ABSTRACT

Mythic place and myths of the self This chapter focuses on the phenomenon of travel to find, create and remake western selves. The relationship between tourism, subjectivity and self will be discussed by exploring the North Cape place myths. There are close relations between tourism and constructions of self. Sociologist Dean MacCannell has argued that the tourist is one of the best models that exists of the modern self, and that the most typical experience of the modern and western self happens through tourist experiences (MacCannell 1976). With reference to Claude Lévi-Strauss and Emile Durkheim, MacCannell has analyzed the structural similarities between religious and touristic symbols. MacCannell shows that the deep structure of modern society consists of one common theme, precondition or experience: selfdiscovery through a search for an absolute other. The deep structure of modern society consists of a self constructed in relation to its other: one’s own past and pre-modern societies.
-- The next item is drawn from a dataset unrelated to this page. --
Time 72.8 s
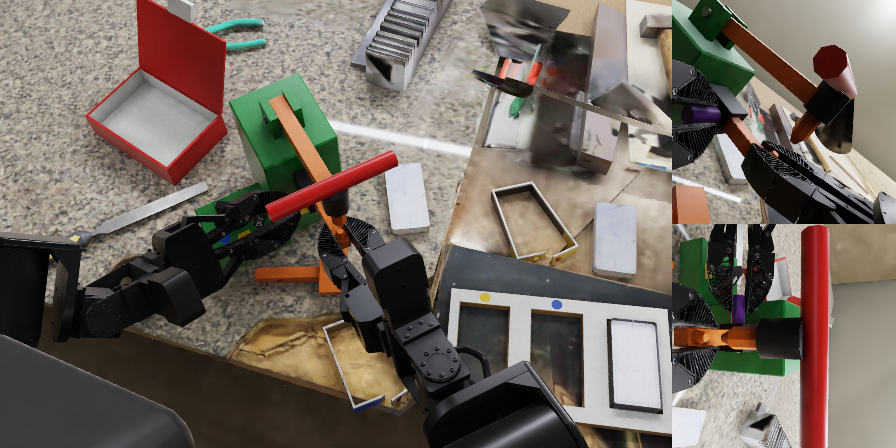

Sightseeing is particularly important in the modern experience, according to MacCannell, because the tourist attempts to integrate unconnected experiences into wholeness. The value of sightseeing represents a ceremonial legitimation of the sighted, namely the self. The cultural elite in modern society reproduces this distinction between self and other through travel for the sake of cultural pursuits, but never for pleasure and never admitting to buying a package trip to a tourist destination. The paradox comprises, MacCannell argues, the tourist denying being a tourist. The tourist is always the other one, which means that the tourist nevertheless is fixed in a paradoxical bond to its other.